Everything is apparently as it should be, but maybe something
strange has gone wrong behind the scenes.
Does anybody recognise these symptoms? I realise the information
I've given is necessarily vague, but I'd be grateful to hear from
anybody who's had similar problems. The loss of data is obviously
very worrying and I'd like to know for sure that that won't happen
again. I'm inclined to trash the entire project and start from
scratch, but that's going to be quite a task! Can anyone recommend
any less drastic measures that may help?
The most common cause of this is as follows:
1) Add a header to your project.
2) intentionally or accidentally add it to a target. This puts it
into a Copy Files build phase to be "published" when you build.

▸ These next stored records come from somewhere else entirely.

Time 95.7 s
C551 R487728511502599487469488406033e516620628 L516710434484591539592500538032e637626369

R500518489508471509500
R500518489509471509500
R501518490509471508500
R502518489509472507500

3) Build that target. You now have a copy of the header in a common
location.
4) In another target, use a source file that includes the header
from the first target.
5) Build the second target. It will use the published copy of the
header, not the original.
6) from the source file, use certain navigation techniques to go to
the header.
You're now in an ambiguous situation. The compiler and indexer for
the second target has no idea that the header actually used in the
build isn't the original. (Some parts can, others can't) So
sometimes you end up editing the copy, not the original -- and of
course the copy is blown away the next time you build the first
target.
Whenever possible, don't add headers to a target. Only do that when
building a framework or shsrtd library for distribution. And when
you do, always switch back to the franework target to edit its
public headers.
Actually, despite my earlier reply it seems that the problem is
persisting, and I don't think this is what's happening in my case.

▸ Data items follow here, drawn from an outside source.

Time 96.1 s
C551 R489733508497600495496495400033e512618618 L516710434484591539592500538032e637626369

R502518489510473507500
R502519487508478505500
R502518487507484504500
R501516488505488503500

There's one particular file which is having problems. There is only
one file with that name anywhere on this machine, and Xcode is the
only program that I ever open it with. Nevertheless, I intermittently
get messages that "another program" has modified the file, and do I
want to overwrite it or not. It seems that Xcode is somehow getting
out of sync between (I think) the file open in a dedicated window and
the same file as viewed in the build results window. Do you have any
further thoughts as to how I might be able to make this issue go away?